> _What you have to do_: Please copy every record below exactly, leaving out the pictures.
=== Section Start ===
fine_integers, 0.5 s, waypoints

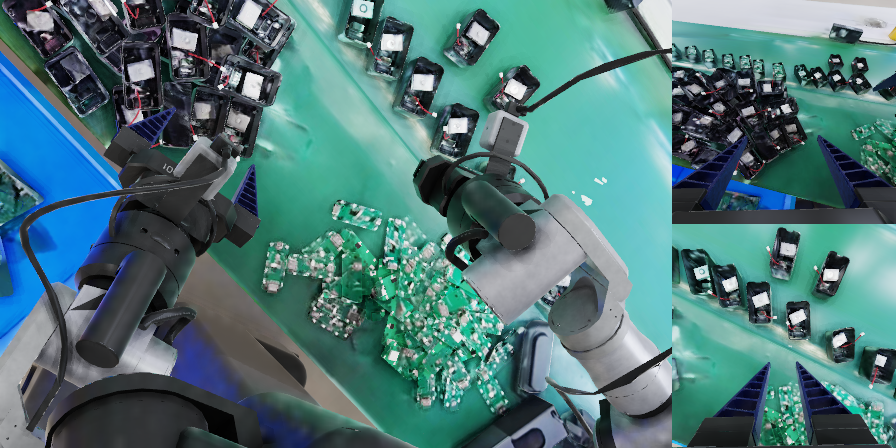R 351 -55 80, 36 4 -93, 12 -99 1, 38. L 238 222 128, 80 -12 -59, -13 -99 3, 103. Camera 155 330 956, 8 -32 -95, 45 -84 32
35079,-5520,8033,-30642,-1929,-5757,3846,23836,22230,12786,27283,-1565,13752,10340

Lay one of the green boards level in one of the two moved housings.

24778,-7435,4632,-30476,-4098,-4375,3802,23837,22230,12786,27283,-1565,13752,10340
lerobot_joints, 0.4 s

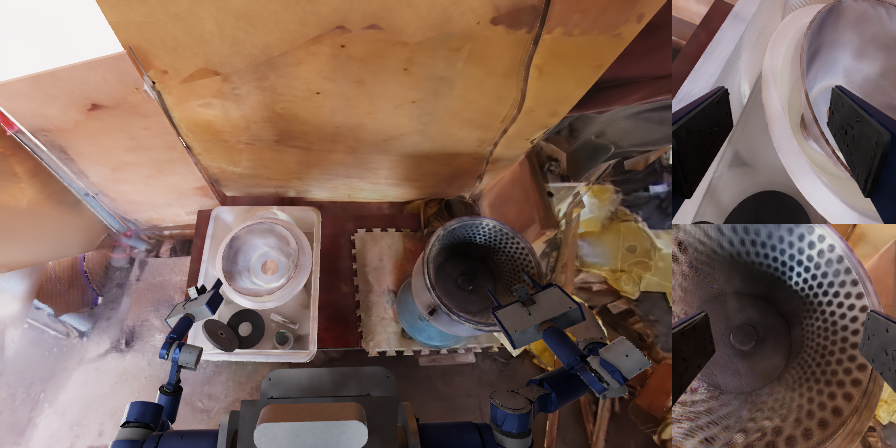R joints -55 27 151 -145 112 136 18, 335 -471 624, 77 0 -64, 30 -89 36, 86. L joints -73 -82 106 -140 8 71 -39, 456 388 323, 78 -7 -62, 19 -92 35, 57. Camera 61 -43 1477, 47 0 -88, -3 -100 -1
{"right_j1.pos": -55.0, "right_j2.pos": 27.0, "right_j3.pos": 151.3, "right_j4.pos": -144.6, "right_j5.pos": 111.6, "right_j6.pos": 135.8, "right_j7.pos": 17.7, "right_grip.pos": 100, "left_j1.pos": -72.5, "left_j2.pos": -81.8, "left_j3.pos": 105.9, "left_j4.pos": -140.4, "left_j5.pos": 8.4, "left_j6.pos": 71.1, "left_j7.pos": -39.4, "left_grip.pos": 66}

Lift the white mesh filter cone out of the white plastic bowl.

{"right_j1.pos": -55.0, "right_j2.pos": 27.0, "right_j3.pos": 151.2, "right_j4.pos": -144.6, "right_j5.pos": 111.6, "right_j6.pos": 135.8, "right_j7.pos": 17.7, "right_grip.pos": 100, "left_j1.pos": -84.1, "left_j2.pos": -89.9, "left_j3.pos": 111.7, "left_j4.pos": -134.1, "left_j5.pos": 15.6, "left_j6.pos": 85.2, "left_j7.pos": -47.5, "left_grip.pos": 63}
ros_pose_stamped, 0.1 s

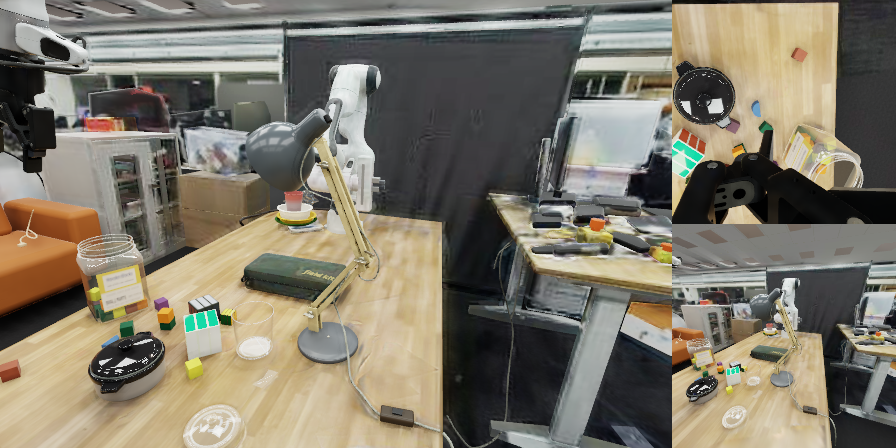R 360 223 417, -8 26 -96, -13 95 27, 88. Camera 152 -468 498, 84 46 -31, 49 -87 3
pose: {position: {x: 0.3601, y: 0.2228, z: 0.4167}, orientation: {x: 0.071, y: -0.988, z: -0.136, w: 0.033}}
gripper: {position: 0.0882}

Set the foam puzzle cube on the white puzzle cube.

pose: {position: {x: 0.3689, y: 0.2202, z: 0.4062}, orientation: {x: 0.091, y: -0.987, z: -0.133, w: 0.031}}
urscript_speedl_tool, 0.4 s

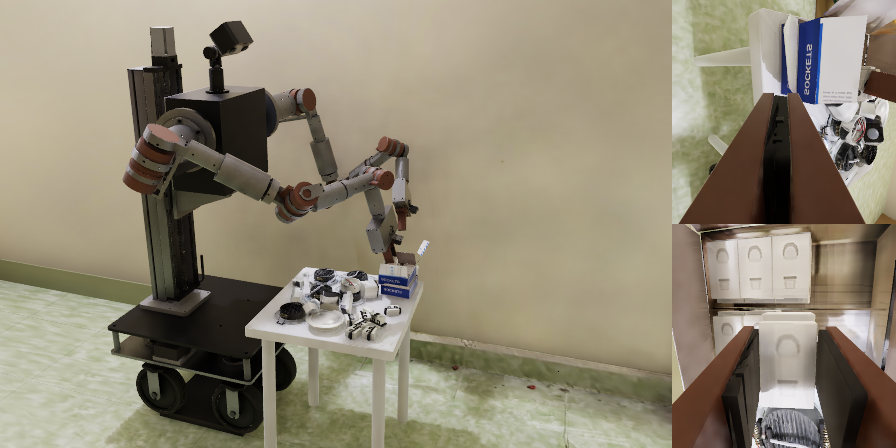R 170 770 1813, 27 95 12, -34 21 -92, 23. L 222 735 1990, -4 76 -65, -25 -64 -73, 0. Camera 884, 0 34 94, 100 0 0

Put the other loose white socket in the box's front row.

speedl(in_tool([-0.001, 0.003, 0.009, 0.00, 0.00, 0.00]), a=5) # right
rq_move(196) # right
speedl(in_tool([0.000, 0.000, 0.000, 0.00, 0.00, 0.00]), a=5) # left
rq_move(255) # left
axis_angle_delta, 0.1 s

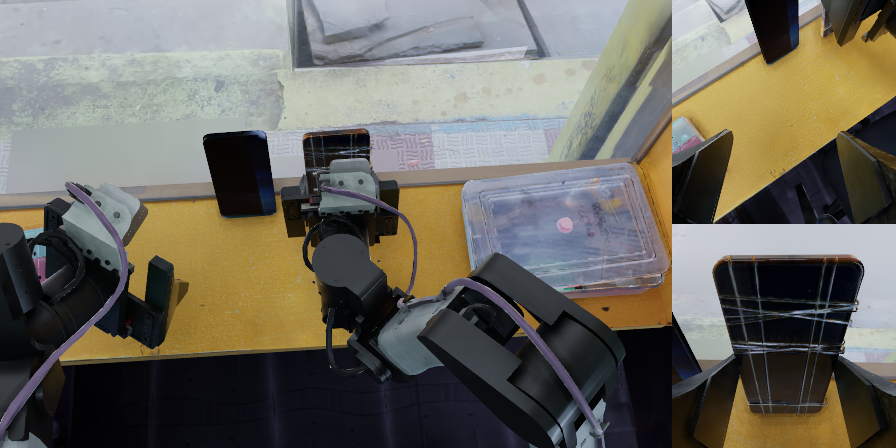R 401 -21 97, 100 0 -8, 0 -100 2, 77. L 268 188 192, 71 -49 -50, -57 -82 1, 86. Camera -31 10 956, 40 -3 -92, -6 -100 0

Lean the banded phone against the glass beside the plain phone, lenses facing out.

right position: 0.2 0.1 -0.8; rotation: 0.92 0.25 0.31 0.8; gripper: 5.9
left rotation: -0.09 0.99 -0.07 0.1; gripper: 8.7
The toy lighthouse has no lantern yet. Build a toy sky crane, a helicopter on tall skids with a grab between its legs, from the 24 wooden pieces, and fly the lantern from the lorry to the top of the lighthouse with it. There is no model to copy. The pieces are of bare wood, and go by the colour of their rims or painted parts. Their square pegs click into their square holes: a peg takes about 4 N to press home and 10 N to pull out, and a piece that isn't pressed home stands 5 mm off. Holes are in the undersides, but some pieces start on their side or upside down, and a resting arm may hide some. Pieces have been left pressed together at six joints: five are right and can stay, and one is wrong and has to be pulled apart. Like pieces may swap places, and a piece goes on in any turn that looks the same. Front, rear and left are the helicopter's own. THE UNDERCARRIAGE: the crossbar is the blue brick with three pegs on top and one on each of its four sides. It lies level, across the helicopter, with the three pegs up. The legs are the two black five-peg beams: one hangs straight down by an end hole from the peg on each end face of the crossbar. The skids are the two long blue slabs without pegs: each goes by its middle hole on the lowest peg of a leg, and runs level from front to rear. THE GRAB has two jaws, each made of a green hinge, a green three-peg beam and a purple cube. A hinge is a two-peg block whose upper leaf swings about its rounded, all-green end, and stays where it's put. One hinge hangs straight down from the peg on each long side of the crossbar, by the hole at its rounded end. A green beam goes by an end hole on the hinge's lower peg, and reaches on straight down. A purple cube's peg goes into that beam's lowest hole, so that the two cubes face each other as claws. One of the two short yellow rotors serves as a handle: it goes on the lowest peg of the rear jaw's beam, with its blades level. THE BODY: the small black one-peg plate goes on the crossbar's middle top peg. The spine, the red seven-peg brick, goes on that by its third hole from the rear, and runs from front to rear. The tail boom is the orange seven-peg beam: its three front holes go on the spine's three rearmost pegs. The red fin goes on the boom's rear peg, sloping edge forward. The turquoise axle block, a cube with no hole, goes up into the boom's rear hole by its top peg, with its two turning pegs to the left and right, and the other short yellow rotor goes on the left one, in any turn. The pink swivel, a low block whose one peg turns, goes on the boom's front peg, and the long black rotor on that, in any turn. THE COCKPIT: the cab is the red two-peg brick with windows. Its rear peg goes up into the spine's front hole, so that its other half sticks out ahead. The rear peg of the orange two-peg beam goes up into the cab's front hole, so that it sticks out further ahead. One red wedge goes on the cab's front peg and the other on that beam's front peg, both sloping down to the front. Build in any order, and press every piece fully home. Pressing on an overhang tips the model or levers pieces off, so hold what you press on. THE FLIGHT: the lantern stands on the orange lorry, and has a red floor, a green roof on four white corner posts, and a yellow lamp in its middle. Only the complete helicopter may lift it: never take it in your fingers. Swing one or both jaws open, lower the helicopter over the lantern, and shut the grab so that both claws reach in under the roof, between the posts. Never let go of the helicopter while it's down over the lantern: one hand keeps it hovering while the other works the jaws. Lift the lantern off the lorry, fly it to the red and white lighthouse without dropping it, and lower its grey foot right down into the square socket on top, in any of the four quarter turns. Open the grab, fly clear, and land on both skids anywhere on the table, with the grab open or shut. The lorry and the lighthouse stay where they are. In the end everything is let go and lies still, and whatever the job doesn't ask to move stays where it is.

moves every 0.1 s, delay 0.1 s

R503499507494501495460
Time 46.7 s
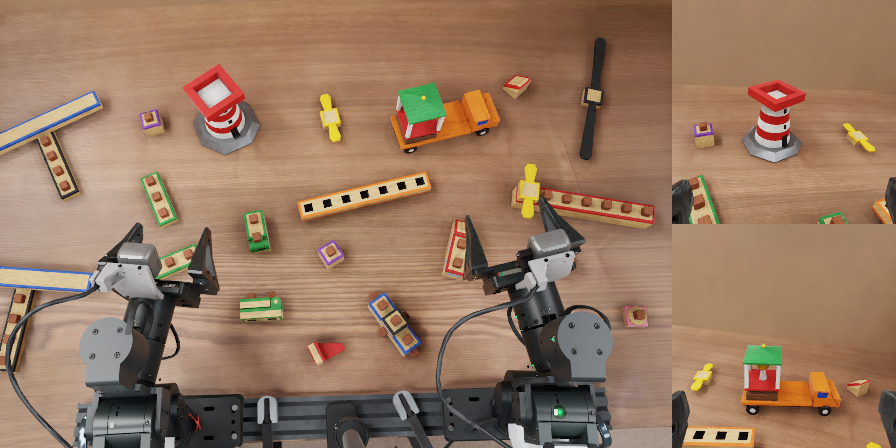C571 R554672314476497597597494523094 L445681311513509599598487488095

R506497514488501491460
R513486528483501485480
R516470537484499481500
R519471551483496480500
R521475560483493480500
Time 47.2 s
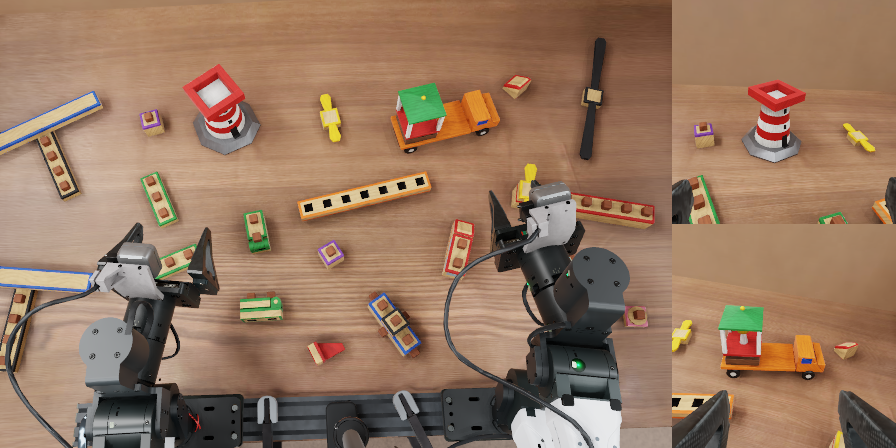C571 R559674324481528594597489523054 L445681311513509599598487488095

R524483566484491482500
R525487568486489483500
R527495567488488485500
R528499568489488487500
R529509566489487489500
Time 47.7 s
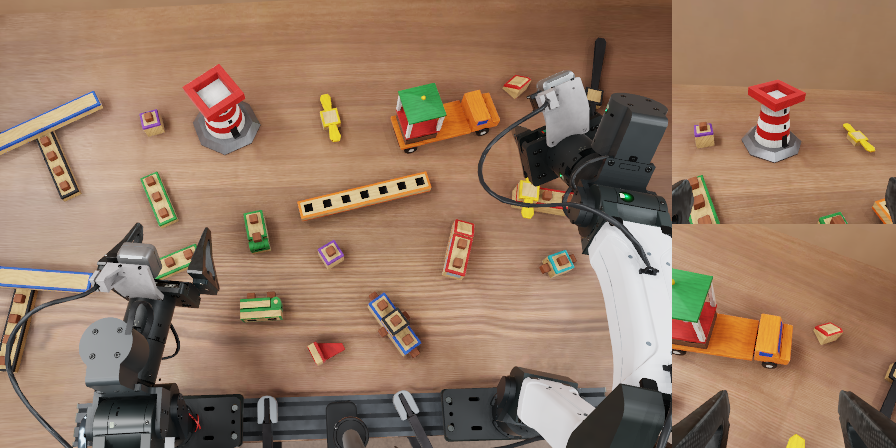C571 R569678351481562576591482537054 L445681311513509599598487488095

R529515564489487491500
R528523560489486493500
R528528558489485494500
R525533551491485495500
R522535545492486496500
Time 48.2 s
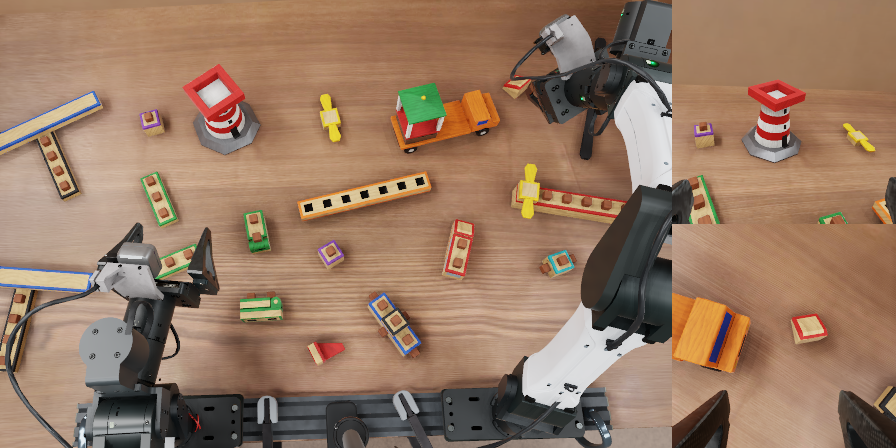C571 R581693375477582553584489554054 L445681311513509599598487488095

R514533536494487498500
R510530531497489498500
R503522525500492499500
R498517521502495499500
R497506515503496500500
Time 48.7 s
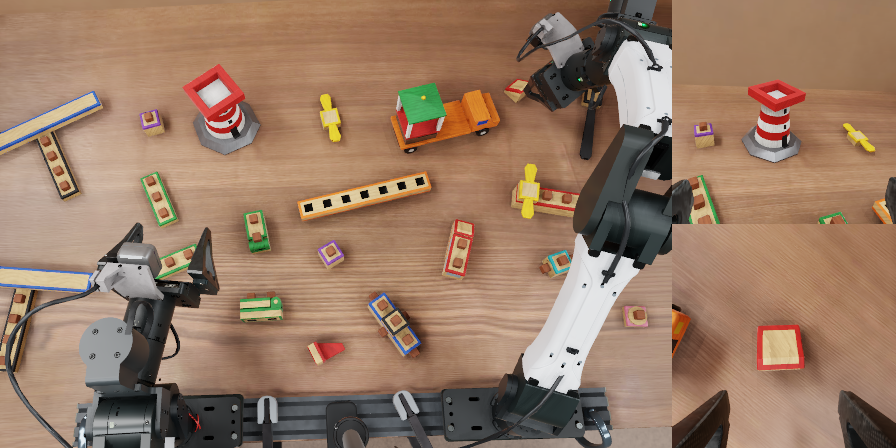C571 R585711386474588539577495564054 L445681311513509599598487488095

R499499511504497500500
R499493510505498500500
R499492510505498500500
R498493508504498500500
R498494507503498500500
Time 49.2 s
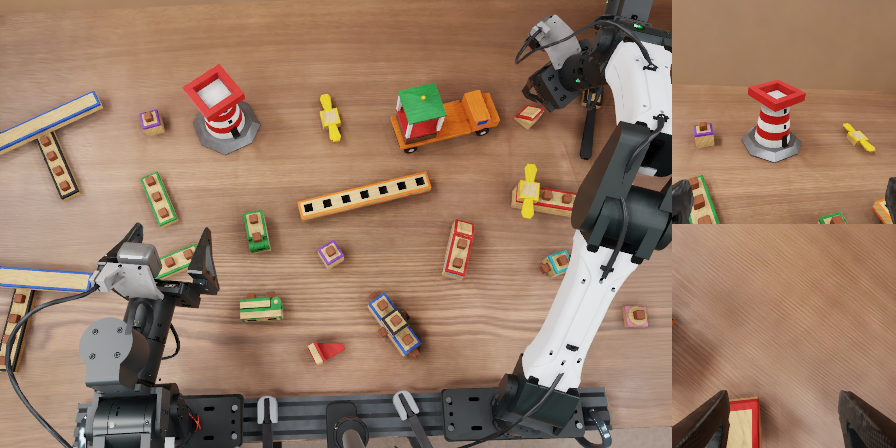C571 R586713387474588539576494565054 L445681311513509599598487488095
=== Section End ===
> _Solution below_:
fine_integers, 0.5 s, waypoints

R 351 -55 80, 36 4 -93, 12 -99 1, 38. L 238 222 128, 80 -12 -59, -13 -99 3, 103. Camera 155 330 956, 8 -32 -95, 45 -84 32
35079,-5520,8033,-30642,-1929,-5757,3846,23836,22230,12786,27283,-1565,13752,10340

Lay one of the green boards level in one of the two moved housings.

24778,-7435,4632,-30476,-4098,-4375,3802,23837,22230,12786,27283,-1565,13752,10340
lerobot_joints, 0.4 s

R joints -55 27 151 -145 112 136 18, 335 -471 624, 77 0 -64, 30 -89 36, 86. L joints -73 -82 106 -140 8 71 -39, 456 388 323, 78 -7 -62, 19 -92 35, 57. Camera 61 -43 1477, 47 0 -88, -3 -100 -1
{"right_j1.pos": -55.0, "right_j2.pos": 27.0, "right_j3.pos": 151.3, "right_j4.pos": -144.6, "right_j5.pos": 111.6, "right_j6.pos": 135.8, "right_j7.pos": 17.7, "right_grip.pos": 100, "left_j1.pos": -72.5, "left_j2.pos": -81.8, "left_j3.pos": 105.9, "left_j4.pos": -140.4, "left_j5.pos": 8.4, "left_j6.pos": 71.1, "left_j7.pos": -39.4, "left_grip.pos": 66}

Lift the white mesh filter cone out of the white plastic bowl.

{"right_j1.pos": -55.0, "right_j2.pos": 27.0, "right_j3.pos": 151.2, "right_j4.pos": -144.6, "right_j5.pos": 111.6, "right_j6.pos": 135.8, "right_j7.pos": 17.7, "right_grip.pos": 100, "left_j1.pos": -84.1, "left_j2.pos": -89.9, "left_j3.pos": 111.7, "left_j4.pos": -134.1, "left_j5.pos": 15.6, "left_j6.pos": 85.2, "left_j7.pos": -47.5, "left_grip.pos": 63}
ros_pose_stamped, 0.1 s

R 360 223 417, -8 26 -96, -13 95 27, 88. Camera 152 -468 498, 84 46 -31, 49 -87 3
pose: {position: {x: 0.3601, y: 0.2228, z: 0.4167}, orientation: {x: 0.071, y: -0.988, z: -0.136, w: 0.033}}
gripper: {position: 0.0882}

Set the foam puzzle cube on the white puzzle cube.

pose: {position: {x: 0.3689, y: 0.2202, z: 0.4062}, orientation: {x: 0.091, y: -0.987, z: -0.133, w: 0.031}}
urscript_speedl_tool, 0.4 s

R 170 770 1813, 27 95 12, -34 21 -92, 23. L 222 735 1990, -4 76 -65, -25 -64 -73, 0. Camera 884, 0 34 94, 100 0 0

Put the other loose white socket in the box's front row.

speedl(in_tool([-0.001, 0.003, 0.009, 0.00, 0.00, 0.00]), a=5) # right
rq_move(196) # right
speedl(in_tool([0.000, 0.000, 0.000, 0.00, 0.00, 0.00]), a=5) # left
rq_move(255) # left
axis_angle_delta, 0.1 s

R 401 -21 97, 100 0 -8, 0 -100 2, 77. L 268 188 192, 71 -49 -50, -57 -82 1, 86. Camera -31 10 956, 40 -3 -92, -6 -100 0

Lean the banded phone against the glass beside the plain phone, lenses facing out.

right position: 0.2 0.1 -0.8; rotation: 0.92 0.25 0.31 0.8; gripper: 5.9
left rotation: -0.09 0.99 -0.07 0.1; gripper: 8.7
The toy lighthouse has no lantern yet. Build a toy sky crane, a helicopter on tall skids with a grab between its legs, from the 24 wooden pieces, and fly the lantern from the lorry to the top of the lighthouse with it. There is no model to copy. The pieces are of bare wood, and go by the colour of their rims or painted parts. Their square pegs click into their square holes: a peg takes about 4 N to press home and 10 N to pull out, and a piece that isn't pressed home stands 5 mm off. Holes are in the undersides, but some pieces start on their side or upside down, and a resting arm may hide some. Pieces have been left pressed together at six joints: five are right and can stay, and one is wrong and has to be pulled apart. Like pieces may swap places, and a piece goes on in any turn that looks the same. Front, rear and left are the helicopter's own. THE UNDERCARRIAGE: the crossbar is the blue brick with three pegs on top and one on each of its four sides. It lies level, across the helicopter, with the three pegs up. The legs are the two black five-peg beams: one hangs straight down by an end hole from the peg on each end face of the crossbar. The skids are the two long blue slabs without pegs: each goes by its middle hole on the lowest peg of a leg, and runs level from front to rear. THE GRAB has two jaws, each made of a green hinge, a green three-peg beam and a purple cube. A hinge is a two-peg block whose upper leaf swings about its rounded, all-green end, and stays where it's put. One hinge hangs straight down from the peg on each long side of the crossbar, by the hole at its rounded end. A green beam goes by an end hole on the hinge's lower peg, and reaches on straight down. A purple cube's peg goes into that beam's lowest hole, so that the two cubes face each other as claws. One of the two short yellow rotors serves as a handle: it goes on the lowest peg of the rear jaw's beam, with its blades level. THE BODY: the small black one-peg plate goes on the crossbar's middle top peg. The spine, the red seven-peg brick, goes on that by its third hole from the rear, and runs from front to rear. The tail boom is the orange seven-peg beam: its three front holes go on the spine's three rearmost pegs. The red fin goes on the boom's rear peg, sloping edge forward. The turquoise axle block, a cube with no hole, goes up into the boom's rear hole by its top peg, with its two turning pegs to the left and right, and the other short yellow rotor goes on the left one, in any turn. The pink swivel, a low block whose one peg turns, goes on the boom's front peg, and the long black rotor on that, in any turn. THE COCKPIT: the cab is the red two-peg brick with windows. Its rear peg goes up into the spine's front hole, so that its other half sticks out ahead. The rear peg of the orange two-peg beam goes up into the cab's front hole, so that it sticks out further ahead. One red wedge goes on the cab's front peg and the other on that beam's front peg, both sloping down to the front. Build in any order, and press every piece fully home. Pressing on an overhang tips the model or levers pieces off, so hold what you press on. THE FLIGHT: the lantern stands on the orange lorry, and has a red floor, a green roof on four white corner posts, and a yellow lamp in its middle. Only the complete helicopter may lift it: never take it in your fingers. Swing one or both jaws open, lower the helicopter over the lantern, and shut the grab so that both claws reach in under the roof, between the posts. Never let go of the helicopter while it's down over the lantern: one hand keeps it hovering while the other works the jaws. Lift the lantern off the lorry, fly it to the red and white lighthouse without dropping it, and lower its grey foot right down into the square socket on top, in any of the four quarter turns. Open the grab, fly clear, and land on both skids anywhere on the table, with the grab open or shut. The lorry and the lighthouse stay where they are. In the end everything is let go and lies still, and whatever the job doesn't ask to move stays where it is.

moves every 0.1 s, delay 0.1 s

R503499507494501495460
Time 46.7 s
C571 R554672314476497597597494523094 L445681311513509599598487488095

R506497514488501491460
R513486528483501485480
R516470537484499481500
R519471551483496480500
R521475560483493480500
Time 47.2 s
C571 R559674324481528594597489523054 L445681311513509599598487488095

R524483566484491482500
R525487568486489483500
R527495567488488485500
R528499568489488487500
R529509566489487489500
Time 47.7 s
C571 R569678351481562576591482537054 L445681311513509599598487488095

R529515564489487491500
R528523560489486493500
R528528558489485494500
R525533551491485495500
R522535545492486496500
Time 48.2 s
C571 R581693375477582553584489554054 L445681311513509599598487488095

R514533536494487498500
R510530531497489498500
R503522525500492499500
R498517521502495499500
R497506515503496500500
Time 48.7 s
C571 R585711386474588539577495564054 L445681311513509599598487488095

R499499511504497500500
R499493510505498500500
R499492510505498500500
R498493508504498500500
R498494507503498500500
Time 49.2 s
C571 R586713387474588539576494565054 L445681311513509599598487488095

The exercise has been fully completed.